ATVS is a fully-automated algorithm that adjusts tube voltages not only to patient size, but also according to a combination of an individual patient’s attenuation profile determined by the scout image, information on patient habitus, and the type of examination [7, 15]. This may explain why plotting BMI and effective chest diameter against tube voltage only showed a moderately positive correlation. However, mean BMI and effective diameter, which are commonly used for calculating SSDE [22, 28], showed a continuous increase from 70 kV to 120 kV. A stronger correlation was found for tube voltage and BMI than for tube voltage and effective diameter. Using these results, coupled with the fact that BMI values can usually be obtained more simply than effective diameter, we suggest using the proposed BMI thresholds to define an appropriate tube voltage if ATVS is not available. In this study, we did not increase tube voltages above 120 kV even in morbidly obese patients, even though higher tube voltages have been proposed for CCTA in obese patients [29, 30].

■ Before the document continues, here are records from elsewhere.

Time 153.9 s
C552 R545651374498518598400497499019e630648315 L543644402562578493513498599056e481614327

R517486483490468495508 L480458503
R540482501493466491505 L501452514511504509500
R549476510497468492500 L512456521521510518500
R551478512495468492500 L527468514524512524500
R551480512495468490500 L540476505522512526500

We acknowledge that this study has several limitations. First, we did not compare the diagnostic performance of CCTA versus invasive catheter angiography to detect significant coronary artery stenosis. Second, our results are currently only valid for third generation DSCT with the dose reduction techniques. Third, gender composition between groups was inhomogeneous, showing possible influences of breast tissue attenuation on the acquisition settings. Lastly, a fixed contrast agent volume was arbitrarily chosen for each kV level. Further investigations are necessary to more systematically define optimal contrast medium volumes for low-kV CCTA studies.

In conclusion, our results demonstrate that ATVS is an efficient algorithm facilitating individual tube-voltage adaptation at CCTA resulting in significantly reduced radiation dose while maintaining image quality. In addition, contrast medium volumes can be adjusted according to the automatically selected tube voltage, reducing contrast medium requirements at low-kV studies.